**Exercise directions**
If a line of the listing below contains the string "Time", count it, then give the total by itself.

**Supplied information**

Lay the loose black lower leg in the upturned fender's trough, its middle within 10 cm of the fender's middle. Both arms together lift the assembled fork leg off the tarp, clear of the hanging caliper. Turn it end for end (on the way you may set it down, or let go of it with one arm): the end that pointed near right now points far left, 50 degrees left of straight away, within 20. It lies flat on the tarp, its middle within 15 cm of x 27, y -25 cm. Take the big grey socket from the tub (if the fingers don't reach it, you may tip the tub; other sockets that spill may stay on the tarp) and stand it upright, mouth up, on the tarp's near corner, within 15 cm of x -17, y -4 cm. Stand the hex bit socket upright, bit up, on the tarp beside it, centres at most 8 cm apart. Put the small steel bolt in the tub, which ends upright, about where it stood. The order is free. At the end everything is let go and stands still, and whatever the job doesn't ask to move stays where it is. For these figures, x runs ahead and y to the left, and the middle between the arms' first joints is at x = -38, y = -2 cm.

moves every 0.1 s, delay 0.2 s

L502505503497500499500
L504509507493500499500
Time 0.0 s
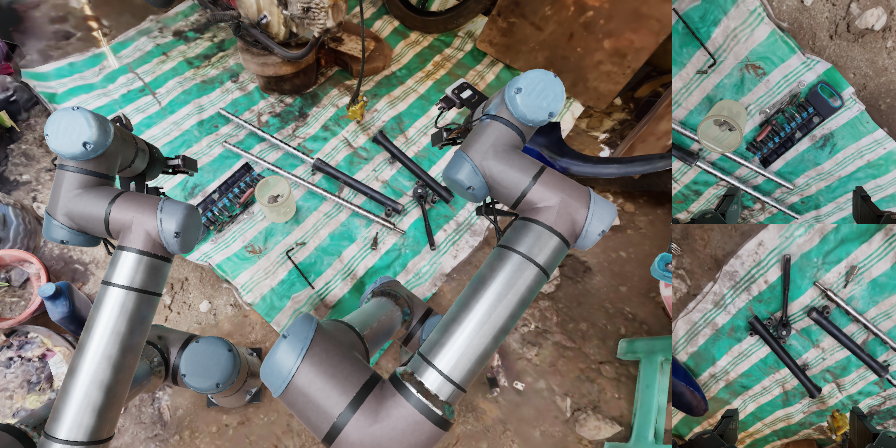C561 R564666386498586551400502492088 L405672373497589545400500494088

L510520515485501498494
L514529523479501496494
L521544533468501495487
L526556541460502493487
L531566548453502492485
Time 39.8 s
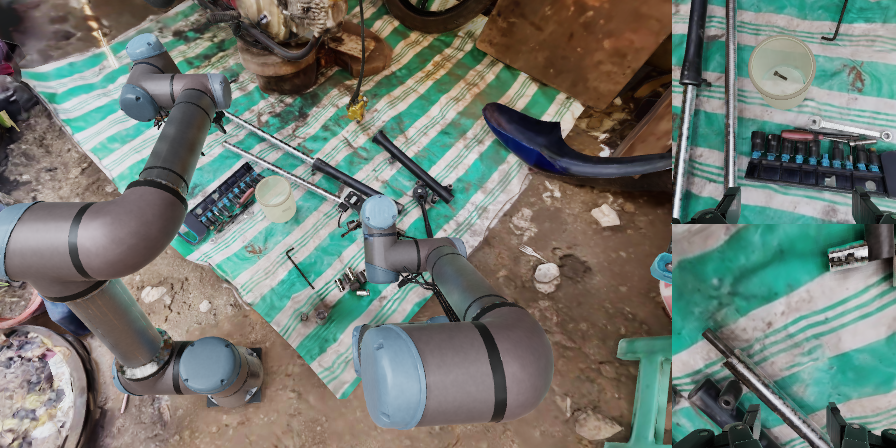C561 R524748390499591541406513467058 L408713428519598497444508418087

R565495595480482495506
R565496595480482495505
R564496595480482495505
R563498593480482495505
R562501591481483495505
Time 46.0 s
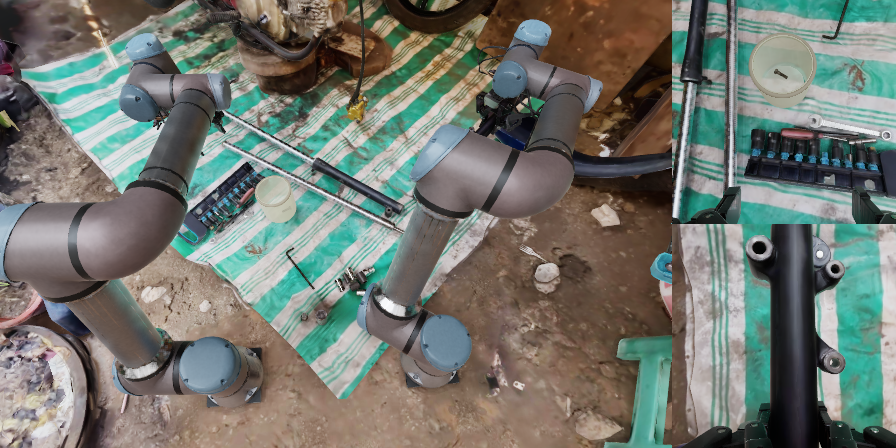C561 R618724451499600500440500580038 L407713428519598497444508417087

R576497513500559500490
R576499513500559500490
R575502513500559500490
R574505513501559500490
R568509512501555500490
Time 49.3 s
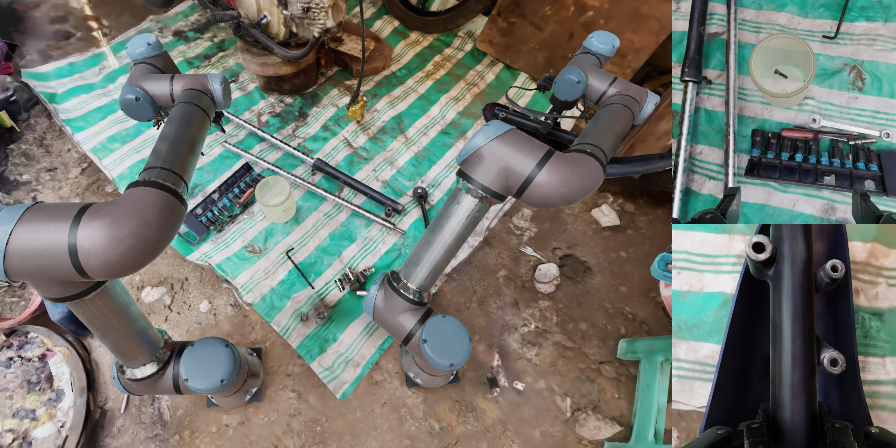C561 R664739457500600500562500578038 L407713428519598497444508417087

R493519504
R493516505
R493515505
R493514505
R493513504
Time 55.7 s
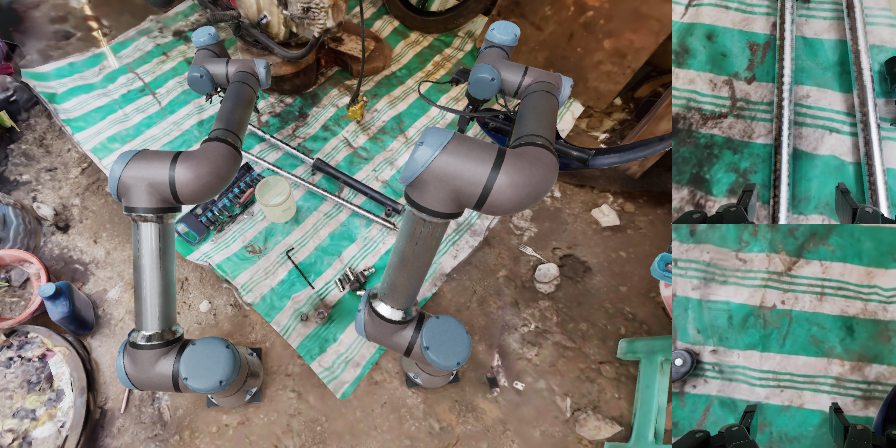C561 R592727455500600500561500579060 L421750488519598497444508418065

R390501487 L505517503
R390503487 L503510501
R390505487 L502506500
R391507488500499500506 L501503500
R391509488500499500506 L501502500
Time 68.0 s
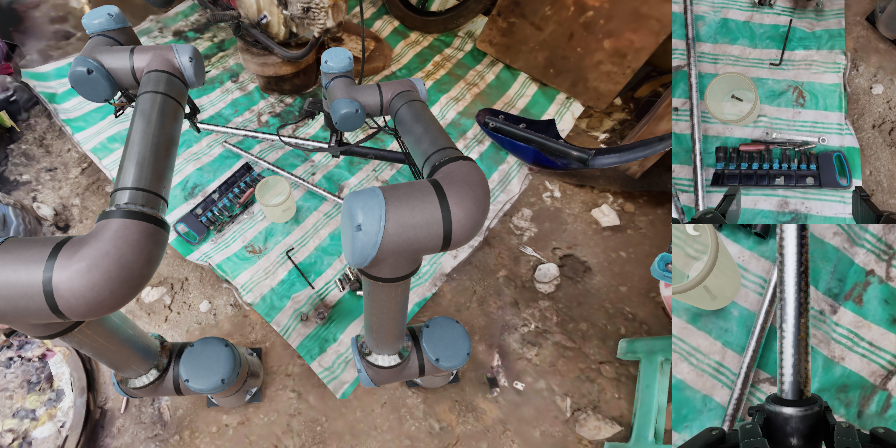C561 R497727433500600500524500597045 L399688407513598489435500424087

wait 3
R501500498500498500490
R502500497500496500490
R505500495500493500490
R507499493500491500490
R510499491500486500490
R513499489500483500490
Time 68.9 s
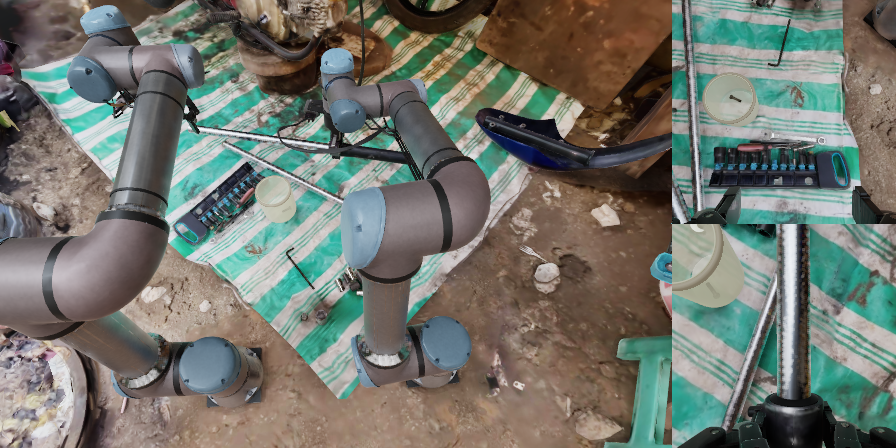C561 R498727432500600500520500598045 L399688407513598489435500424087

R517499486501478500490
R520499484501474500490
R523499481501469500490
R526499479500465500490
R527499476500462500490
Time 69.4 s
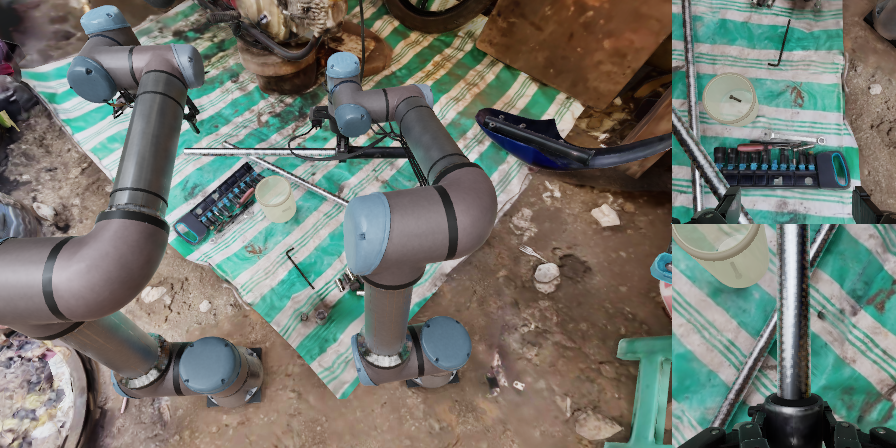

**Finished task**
8